Anonymous 0 Comments

That would not be practical, or even possible, the human body is probably several trillions of times more mathematically complex than space flight. And I’m probably still lowballing it by several orders of magnitude.

Additionally, the human body isn’t well understood. We could, by hand, calculate the position of Jupiter at any point in the future for millions of years because we understand orbital mechanics well enough to do that. But we don’t understand the human body well enough for that even if we did have the computing power to model it.

Anonymous 0 Comments

The simple answer is because it’s not that simple.

We could simulate nearly every organ’s function. What we couldn’t do is simulate the genetic differences between people and how the introduction of a new drug will react with each person’s physio-chemistry. Even if we made the perfect rendition of such a person, that simply doesn’t account for the variety amongst any two given people.
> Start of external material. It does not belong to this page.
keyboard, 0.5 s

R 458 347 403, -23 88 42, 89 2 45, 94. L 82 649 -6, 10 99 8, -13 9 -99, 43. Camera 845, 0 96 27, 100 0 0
For example, if your cholesterol is high because you’re genetically predisposed to it, we’d have to create a “dummy” you to test out a drug on. What about medication you take to control your cholesterol? What about your diet? And of course, it’s not simply a matter of your genetics but how you’ve treated your body. What other illnesses have you had and how will *their* legacies react with a new drug for an entirely different problem.

Basically, we’d have to create a dummy version to cover, at the very least, the 10,000 most common physiological states for humans.

Anonymous 0 Comments

Yes you could. Almost certainly in a couple of hundred years almost all drug development will be done virtually in the way you describe.
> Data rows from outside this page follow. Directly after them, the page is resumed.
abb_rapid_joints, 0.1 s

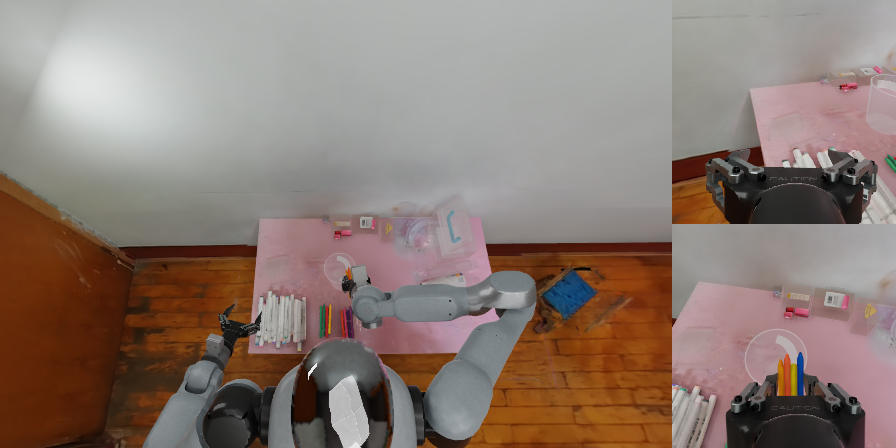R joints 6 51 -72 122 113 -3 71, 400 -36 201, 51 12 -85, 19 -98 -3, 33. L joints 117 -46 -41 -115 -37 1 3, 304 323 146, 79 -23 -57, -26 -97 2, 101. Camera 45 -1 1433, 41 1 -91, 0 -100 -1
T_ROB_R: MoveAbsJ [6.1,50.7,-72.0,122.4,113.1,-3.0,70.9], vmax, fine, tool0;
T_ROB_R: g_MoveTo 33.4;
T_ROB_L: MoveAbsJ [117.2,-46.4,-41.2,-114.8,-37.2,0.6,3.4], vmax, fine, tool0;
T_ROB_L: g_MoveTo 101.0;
The reason we can’t do it now is that we still don’t know a lot about how human biology works. Oh sure we know that the heart goes pump, pump, pump. But we have only just unlocked a computational method for figuring out how proteins will fold into 3 dimensions (and I’ll betcha that work is a little wrong some times and there will need to be fixes made to it over the coming decades).

There is a ton about how the brain works, our genes, and a ton of chemicals and proteins in our bodies that we don’t really know much about and it will be the work of decades or centuries to figure it all out.
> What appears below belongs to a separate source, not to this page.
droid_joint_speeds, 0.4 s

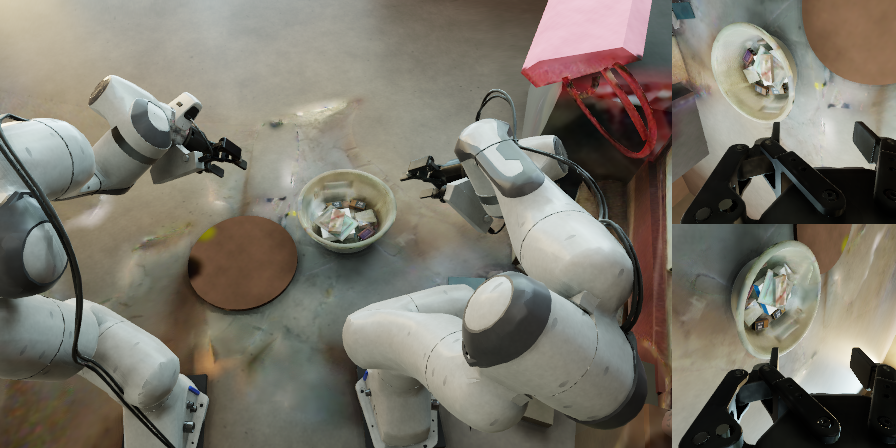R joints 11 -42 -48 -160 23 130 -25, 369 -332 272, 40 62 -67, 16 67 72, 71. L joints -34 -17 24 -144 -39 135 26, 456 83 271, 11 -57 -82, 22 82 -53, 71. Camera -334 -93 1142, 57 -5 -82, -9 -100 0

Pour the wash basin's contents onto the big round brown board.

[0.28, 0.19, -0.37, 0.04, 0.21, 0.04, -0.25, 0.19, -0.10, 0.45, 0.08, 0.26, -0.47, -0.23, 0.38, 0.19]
Once that is done we will be left with a mammoth computational problem but one that computers of the distant future will probably be powerful enough to figure out.

But let me mess with your head here. Lets say you need to figure out if an anti-depressant is going to work. You start up your perfect computer simulation and you add the drug and observe how the perfectly simulated human brain in the computer works. If your simulation really is perfect, is the brain inside the computer alive and self-aware? If not then doesn’t it mean the simulation is missing something? If the simulation is missing something doesn’t that mean there is some potential for its results to be wrong?

If that brain is alive, is it ethical to create digital people to experiment upon? How is it any different than experimenting on living non-digital people?

Anonymous 0 Comments

As other posters say, biological creatures are extremely complicated (and vary widely between individuals), while a rocket in space is one of the easier to analyse physical models.

However, now computers are incredibly fast and sophisticated, ‘computational biology’ is becoming a thing. We are able to do useful work with simulations, but there are some limitations, so we still need to do lots of testing, but this is all changing very quickly.

Anonymous 0 Comments

Modeling and simulating spaceflight is relatively simple and straightforward because it is based on physical principles of movement that are well understood and have been well understood for some time. To the extent that generally the only thing that throws off our models is when a new, unaccounted-for variable (such as a large asteroid that hadn’t been previously detected crosses an orbital path and throws things off with its gravity) enters the fray. Then you can adjust for that new variable and you’re back in business.

With biology, an individual’s genetic makeup and individual body chemistry play a part in nearly everything, from drug and nutrient reactions, to organ function, everything. Infinitely more difficult to model.